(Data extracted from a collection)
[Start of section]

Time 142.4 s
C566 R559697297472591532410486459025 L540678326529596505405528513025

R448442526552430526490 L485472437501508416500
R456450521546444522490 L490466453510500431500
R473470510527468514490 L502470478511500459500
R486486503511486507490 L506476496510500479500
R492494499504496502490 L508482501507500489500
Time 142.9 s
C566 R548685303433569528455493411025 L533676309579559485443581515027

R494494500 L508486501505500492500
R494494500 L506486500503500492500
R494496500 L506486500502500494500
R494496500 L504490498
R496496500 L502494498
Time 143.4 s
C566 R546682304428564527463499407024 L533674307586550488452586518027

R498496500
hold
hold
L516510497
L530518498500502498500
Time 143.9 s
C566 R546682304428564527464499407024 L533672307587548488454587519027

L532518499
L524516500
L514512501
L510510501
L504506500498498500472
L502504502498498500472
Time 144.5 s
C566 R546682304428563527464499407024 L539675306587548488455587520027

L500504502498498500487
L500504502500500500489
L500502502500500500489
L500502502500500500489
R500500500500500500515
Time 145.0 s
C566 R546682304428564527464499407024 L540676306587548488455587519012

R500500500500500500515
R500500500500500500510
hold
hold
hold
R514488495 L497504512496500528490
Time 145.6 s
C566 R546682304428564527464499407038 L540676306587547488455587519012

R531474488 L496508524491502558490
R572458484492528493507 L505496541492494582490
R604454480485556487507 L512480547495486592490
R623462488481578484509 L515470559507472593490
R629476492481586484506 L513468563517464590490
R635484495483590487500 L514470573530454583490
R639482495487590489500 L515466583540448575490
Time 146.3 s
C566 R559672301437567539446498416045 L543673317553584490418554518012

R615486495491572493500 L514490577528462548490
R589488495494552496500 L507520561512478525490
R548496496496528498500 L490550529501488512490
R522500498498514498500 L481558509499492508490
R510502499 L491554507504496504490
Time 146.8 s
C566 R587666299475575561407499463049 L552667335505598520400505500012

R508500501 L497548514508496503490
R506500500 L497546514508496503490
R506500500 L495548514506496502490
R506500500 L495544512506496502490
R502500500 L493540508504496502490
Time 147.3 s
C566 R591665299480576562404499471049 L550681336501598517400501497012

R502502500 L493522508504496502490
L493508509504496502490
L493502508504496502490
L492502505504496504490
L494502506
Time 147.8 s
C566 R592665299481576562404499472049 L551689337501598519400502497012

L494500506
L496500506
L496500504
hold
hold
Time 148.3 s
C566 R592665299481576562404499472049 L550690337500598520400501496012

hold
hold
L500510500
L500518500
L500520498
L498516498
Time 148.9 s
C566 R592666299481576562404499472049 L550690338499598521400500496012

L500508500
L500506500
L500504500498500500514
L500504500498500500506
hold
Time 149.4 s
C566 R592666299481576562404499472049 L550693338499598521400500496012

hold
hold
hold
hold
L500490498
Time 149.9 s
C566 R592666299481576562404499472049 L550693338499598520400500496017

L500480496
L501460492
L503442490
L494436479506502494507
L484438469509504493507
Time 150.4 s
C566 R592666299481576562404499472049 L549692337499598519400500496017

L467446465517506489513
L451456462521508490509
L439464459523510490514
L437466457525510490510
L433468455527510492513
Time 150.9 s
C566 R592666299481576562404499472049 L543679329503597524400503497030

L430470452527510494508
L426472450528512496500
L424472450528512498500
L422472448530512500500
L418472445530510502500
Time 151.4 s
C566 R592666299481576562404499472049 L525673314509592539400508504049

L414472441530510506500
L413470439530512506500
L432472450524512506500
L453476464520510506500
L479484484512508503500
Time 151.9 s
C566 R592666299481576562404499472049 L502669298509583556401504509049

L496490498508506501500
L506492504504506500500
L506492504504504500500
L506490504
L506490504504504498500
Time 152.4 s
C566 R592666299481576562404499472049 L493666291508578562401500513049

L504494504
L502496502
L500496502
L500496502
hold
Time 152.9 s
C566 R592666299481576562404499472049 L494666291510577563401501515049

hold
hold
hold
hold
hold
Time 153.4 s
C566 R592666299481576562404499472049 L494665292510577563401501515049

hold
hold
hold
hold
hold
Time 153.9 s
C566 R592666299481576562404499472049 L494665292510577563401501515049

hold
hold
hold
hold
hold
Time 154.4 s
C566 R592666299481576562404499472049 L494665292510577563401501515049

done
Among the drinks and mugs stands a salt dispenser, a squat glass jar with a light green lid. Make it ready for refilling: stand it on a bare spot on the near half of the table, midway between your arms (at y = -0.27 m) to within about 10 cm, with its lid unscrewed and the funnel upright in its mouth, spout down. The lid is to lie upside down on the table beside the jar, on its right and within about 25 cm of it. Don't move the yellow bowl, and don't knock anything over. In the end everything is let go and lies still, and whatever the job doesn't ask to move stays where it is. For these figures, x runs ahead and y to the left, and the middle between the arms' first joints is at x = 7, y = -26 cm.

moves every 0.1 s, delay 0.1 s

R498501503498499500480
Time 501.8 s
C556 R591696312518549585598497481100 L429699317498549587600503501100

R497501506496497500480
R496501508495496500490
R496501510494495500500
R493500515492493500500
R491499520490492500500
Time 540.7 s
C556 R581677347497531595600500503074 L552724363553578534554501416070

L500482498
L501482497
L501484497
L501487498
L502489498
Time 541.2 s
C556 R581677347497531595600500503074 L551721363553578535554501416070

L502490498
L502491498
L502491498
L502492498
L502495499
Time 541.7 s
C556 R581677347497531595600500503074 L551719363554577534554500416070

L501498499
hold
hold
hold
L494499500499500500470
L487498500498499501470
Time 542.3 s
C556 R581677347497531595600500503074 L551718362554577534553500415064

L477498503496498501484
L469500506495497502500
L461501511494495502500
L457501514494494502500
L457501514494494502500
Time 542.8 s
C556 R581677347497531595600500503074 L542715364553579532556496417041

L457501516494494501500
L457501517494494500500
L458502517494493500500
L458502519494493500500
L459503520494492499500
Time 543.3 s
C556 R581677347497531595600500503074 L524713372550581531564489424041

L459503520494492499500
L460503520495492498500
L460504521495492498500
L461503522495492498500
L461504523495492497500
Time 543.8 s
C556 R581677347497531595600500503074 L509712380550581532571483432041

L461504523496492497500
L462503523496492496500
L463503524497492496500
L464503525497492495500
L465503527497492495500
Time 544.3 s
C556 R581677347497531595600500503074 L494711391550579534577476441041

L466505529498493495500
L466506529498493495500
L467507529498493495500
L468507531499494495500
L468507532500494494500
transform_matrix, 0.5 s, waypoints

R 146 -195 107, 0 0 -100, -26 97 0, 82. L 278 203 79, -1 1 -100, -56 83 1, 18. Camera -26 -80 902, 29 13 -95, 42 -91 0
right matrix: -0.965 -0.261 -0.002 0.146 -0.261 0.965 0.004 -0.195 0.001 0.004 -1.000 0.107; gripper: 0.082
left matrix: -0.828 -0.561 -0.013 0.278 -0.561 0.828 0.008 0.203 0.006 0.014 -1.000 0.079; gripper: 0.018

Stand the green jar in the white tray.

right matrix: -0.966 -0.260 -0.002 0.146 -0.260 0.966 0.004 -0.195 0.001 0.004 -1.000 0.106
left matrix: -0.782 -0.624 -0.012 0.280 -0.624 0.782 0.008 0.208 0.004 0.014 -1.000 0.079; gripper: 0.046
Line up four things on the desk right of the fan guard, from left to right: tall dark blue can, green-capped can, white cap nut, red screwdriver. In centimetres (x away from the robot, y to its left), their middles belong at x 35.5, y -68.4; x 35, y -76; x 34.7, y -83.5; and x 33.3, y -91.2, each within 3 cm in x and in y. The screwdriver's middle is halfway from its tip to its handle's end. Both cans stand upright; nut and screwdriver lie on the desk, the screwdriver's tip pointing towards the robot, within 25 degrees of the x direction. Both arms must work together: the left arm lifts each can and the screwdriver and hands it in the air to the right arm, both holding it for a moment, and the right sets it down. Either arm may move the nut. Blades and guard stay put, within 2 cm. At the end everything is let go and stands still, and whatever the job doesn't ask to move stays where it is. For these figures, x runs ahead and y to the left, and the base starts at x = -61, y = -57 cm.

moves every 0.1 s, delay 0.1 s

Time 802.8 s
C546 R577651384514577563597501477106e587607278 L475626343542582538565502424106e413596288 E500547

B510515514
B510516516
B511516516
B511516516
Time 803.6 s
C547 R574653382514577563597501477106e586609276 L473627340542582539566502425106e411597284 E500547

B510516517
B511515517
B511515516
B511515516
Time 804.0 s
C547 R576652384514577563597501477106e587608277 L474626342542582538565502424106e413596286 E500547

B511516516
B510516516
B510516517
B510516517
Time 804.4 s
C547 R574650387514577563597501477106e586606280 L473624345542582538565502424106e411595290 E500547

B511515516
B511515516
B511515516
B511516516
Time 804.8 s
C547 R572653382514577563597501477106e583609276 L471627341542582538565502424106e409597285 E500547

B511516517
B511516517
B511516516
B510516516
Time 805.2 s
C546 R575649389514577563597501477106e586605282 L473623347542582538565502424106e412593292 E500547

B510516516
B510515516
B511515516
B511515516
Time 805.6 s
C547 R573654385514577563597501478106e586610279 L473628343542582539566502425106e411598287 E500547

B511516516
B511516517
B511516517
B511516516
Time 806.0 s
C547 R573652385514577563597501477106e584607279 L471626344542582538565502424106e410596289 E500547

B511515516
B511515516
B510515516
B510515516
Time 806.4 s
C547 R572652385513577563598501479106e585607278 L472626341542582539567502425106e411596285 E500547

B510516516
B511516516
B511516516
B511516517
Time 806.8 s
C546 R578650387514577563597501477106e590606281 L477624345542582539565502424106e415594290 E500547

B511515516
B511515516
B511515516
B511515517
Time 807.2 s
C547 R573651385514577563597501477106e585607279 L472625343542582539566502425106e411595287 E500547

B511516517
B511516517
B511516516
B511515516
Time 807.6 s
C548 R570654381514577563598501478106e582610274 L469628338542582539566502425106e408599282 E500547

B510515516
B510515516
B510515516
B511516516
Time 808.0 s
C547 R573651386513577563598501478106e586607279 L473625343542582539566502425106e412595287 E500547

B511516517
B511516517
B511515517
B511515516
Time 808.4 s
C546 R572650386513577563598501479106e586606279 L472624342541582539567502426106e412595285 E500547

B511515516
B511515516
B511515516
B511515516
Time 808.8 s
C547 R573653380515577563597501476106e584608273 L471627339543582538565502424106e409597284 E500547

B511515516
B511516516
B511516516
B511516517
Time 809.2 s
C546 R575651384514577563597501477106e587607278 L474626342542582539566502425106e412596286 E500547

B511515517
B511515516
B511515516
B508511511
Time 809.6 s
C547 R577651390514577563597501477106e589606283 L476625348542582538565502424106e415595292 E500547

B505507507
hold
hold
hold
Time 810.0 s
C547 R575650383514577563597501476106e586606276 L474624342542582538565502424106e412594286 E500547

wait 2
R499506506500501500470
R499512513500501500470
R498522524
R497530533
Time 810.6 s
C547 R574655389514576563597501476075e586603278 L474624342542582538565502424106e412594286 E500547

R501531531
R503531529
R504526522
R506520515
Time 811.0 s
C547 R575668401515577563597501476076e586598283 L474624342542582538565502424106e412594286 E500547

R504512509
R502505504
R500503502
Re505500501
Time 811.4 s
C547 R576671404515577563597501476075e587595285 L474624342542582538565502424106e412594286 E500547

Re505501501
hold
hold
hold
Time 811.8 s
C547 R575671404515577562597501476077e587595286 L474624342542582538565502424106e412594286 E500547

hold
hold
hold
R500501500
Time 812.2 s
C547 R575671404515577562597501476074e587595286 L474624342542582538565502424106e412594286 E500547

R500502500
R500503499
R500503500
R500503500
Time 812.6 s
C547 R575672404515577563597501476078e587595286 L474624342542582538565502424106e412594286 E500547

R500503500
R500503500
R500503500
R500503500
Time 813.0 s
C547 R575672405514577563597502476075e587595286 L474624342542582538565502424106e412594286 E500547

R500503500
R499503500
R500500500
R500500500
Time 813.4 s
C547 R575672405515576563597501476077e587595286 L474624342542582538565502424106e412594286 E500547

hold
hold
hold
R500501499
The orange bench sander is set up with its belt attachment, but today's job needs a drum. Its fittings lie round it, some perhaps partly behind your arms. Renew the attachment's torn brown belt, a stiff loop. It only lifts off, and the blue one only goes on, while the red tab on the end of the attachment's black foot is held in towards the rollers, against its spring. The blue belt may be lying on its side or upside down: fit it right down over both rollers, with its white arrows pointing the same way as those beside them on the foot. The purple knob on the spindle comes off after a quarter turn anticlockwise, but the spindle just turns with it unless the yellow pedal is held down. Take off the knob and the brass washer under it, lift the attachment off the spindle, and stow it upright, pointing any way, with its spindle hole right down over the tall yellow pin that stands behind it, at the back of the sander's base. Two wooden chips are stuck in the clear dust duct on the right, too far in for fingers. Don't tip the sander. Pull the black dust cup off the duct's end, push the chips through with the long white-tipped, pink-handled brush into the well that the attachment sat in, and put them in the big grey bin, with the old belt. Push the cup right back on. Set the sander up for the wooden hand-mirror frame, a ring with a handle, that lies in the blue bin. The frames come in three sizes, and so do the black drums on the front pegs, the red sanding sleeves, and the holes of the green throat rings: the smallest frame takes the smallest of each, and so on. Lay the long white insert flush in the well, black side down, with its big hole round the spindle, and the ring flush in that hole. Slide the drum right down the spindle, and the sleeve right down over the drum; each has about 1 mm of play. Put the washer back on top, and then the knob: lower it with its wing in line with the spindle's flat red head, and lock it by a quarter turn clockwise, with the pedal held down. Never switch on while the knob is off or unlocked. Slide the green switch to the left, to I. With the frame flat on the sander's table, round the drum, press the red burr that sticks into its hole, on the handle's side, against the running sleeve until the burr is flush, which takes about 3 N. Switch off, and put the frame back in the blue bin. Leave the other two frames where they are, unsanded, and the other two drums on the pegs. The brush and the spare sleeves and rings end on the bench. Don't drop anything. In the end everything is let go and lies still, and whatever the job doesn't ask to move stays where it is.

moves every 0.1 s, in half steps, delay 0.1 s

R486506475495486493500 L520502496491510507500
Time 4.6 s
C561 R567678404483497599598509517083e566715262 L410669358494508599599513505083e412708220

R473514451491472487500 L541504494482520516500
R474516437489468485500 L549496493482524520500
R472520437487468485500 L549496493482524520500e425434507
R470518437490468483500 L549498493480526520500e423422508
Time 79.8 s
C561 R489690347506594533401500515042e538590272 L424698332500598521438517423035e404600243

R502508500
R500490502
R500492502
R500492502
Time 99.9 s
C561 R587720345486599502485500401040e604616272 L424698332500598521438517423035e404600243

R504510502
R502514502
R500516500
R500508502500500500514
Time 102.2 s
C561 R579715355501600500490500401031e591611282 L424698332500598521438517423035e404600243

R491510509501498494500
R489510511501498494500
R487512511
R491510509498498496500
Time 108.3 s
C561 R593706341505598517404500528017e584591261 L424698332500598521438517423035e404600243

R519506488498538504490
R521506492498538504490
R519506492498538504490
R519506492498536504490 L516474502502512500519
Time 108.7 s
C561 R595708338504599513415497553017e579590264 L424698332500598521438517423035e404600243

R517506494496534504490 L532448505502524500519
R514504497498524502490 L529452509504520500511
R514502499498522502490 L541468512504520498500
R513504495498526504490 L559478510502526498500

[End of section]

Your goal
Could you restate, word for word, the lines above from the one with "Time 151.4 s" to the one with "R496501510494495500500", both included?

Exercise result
Time 151.4 s
C566 R592666299481576562404499472049 L525673314509592539400508504049

L414472441530510506500
L413470439530512506500
L432472450524512506500
L453476464520510506500
L479484484512508503500
Time 151.9 s
C566 R592666299481576562404499472049 L502669298509583556401504509049

L496490498508506501500
L506492504504506500500
L506492504504504500500
L506490504
L506490504504504498500
Time 152.4 s
C566 R592666299481576562404499472049 L493666291508578562401500513049

L504494504
L502496502
L500496502
L500496502
hold
Time 152.9 s
C566 R592666299481576562404499472049 L494666291510577563401501515049

hold
hold
hold
hold
hold
Time 153.4 s
C566 R592666299481576562404499472049 L494665292510577563401501515049

hold
hold
hold
hold
hold
Time 153.9 s
C566 R592666299481576562404499472049 L494665292510577563401501515049

hold
hold
hold
hold
hold
Time 154.4 s
C566 R592666299481576562404499472049 L494665292510577563401501515049

done
Among the drinks and mugs stands a salt dispenser, a squat glass jar with a light green lid. Make it ready for refilling: stand it on a bare spot on the near half of the table, midway between your arms (at y = -0.27 m) to within about 10 cm, with its lid unscrewed and the funnel upright in its mouth, spout down. The lid is to lie upside down on the table beside the jar, on its right and within about 25 cm of it. Don't move the yellow bowl, and don't knock anything over. In the end everything is let go and lies still, and whatever the job doesn't ask to move stays where it is. For these figures, x runs ahead and y to the left, and the middle between the arms' first joints is at x = 7, y = -26 cm.

moves every 0.1 s, delay 0.1 s

R498501503498499500480
Time 501.8 s
C556 R591696312518549585598497481100 L429699317498549587600503501100

R497501506496497500480
R496501508495496500490
R496501510494495500500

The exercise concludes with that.